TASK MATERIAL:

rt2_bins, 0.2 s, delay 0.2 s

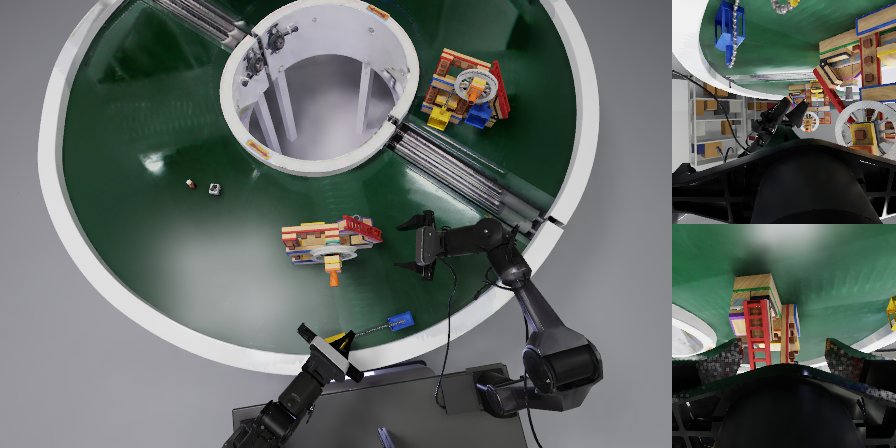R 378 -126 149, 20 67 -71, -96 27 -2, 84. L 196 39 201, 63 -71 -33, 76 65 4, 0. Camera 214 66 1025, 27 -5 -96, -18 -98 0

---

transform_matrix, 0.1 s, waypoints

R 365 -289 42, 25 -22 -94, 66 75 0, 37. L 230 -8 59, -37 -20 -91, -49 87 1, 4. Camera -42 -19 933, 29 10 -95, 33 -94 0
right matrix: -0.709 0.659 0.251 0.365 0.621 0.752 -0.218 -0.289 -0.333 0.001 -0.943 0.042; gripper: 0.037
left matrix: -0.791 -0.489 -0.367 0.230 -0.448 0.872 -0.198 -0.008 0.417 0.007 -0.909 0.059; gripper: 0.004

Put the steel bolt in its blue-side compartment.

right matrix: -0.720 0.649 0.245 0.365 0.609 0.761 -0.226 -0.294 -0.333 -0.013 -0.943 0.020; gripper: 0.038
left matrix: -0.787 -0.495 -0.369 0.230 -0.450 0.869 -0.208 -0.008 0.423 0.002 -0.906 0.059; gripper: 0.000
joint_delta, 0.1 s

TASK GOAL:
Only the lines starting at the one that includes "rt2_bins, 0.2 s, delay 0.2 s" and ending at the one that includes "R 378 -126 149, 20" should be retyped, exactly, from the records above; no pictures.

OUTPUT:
rt2_bins, 0.2 s, delay 0.2 s

R 378 -126 149, 20 67 -71, -96 27 -2, 84. L 196 39 201, 63 -71 -33, 76 65 4, 0. Camera 214 66 1025, 27 -5 -96, -18 -98 0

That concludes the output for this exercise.